Но ему помешали продолжать перечисление испытанных им истязаний. Кто-то постучался в железную дверь его тюрьмы.
— Господи Исусе Христе Сыне Божий, помилуй нас! — проговорил за дверью чей-то незнакомый голос.
— Аминь! — с удивлением отвечал Аввакум, потому что к нему в тюрьму никого не впускали, даже посланцев от царицы.
Загремели ключи, три раза щелкнул замок, заскрипела на ржавых петлях дверь и в тюремную келью вошел неизвестный человек.
Аввакум разом окинул его взглядом и даже как будто смутился. Перед ним стоял могучий, широкоплечий мужчина в казацком одеянии, подстриженный в кружало, как стриглись тогда донские и воровские казаки. Широкий лоб обличал в пришельце могучую энергию.
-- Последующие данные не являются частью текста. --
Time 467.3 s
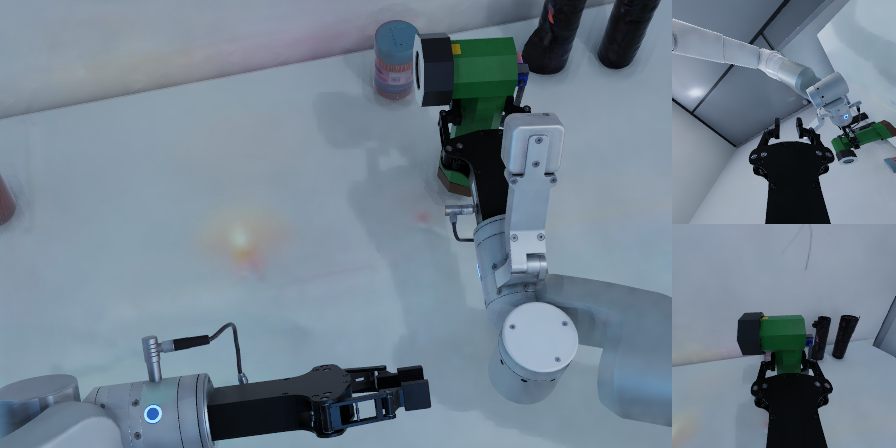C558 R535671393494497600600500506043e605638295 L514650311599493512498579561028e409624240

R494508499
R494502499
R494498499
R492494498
Но особенно поражали его глаза: в них было что-то властное, непреклонное; за этими глазами люди идут в огонь и в воду; этим глазам повинуются толпы, — было что-то непостижимое в них, что-то такое, что смутило даже Аввакума, которого не смущали ни плахи, ни костры, ни убийственные очи Никона, ни царственный взгляд царя Алексея Михайловича.
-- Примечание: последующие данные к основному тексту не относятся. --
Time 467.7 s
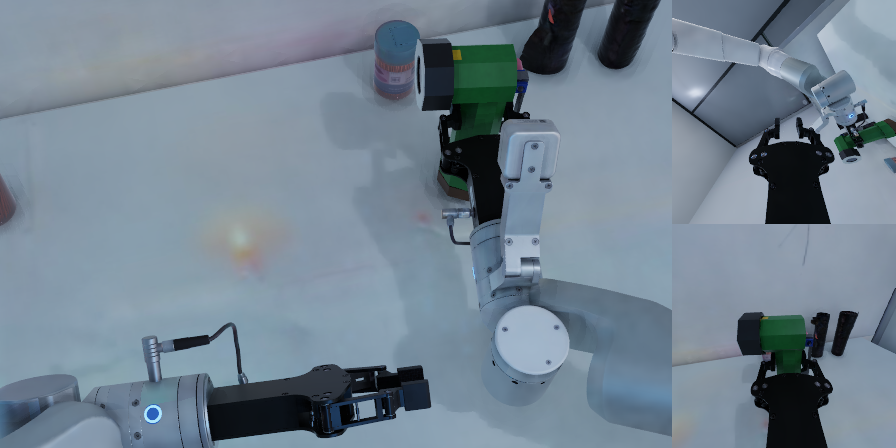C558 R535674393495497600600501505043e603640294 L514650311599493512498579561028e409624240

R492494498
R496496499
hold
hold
Аввакум быстро поднялся с соломы.
— Благослови меня, святой отец! — сказал пришелец повелительным голосом.
— Во имя Отца и Сына и Святаго Духа, — как-то смущенно проговорил протопоп-фанатик. — Ты кто, сын мой?
— Я казак с вольного Дону.
— А как имя твое, сыне?
— Зовут меня Стенькой.
— Раб божий Степан, значит. А по отчеству?
— Отца Тимошкой звали.
— А разве отец твой помре?
— Да. По его душе я и молился в Соловках да по братней, по Тимофеевой же, что казнили неправедно.
— Кто и за что? — удивился Аввакум.
— Казнил его князь Юрий Долгорукий. Брат мой старший, Тимофеем же, как и отца, звали[17], был у нас атаманом и с казаками ходил в поход супротив поляков, в помощь этому князю Юрью. По окончании похода брат мой оставил Долгорукого и повел казаков на Дон. Мы люди вольные — служим белому царю по нашему хотению, коли казачий круг приговорит. Мы креста никому не целовали на холопство — брат и ушел с казаками домой, а князь Юрий, осерчав на то, обманом заманил к себе брата — и отрубил ему голову.
— Царство небесное славному атаману, рабу божию Тимофею, — набожно проговорил Аввакум. — А куда же ты, Степан Тимофеевич, путь держишь? — спросил он.
— К себе, на тихий Дон, отче святый. Я иду из Соловок.
— Из Соловок! — удивился протопоп. — Немаленький путь сотворил ты, сын мой, во имя божие: подвиг сей зачтется тебе. Как же ты обо мне узнал, миленький?
— Твое имя, отче святый, аки кадило на всю святую Русь сияет, — был ответ.
Аввакум набожно перекрестился.
— Недостоин я сего, сыне: я — пес, лающий во славу божию за святое двуперстие да за истинную веру, — сказал он смиренно, но глаза его разом засветились: — и буду лаять до последнего издыхания — на плахе, на виселице, на костре, на кресте!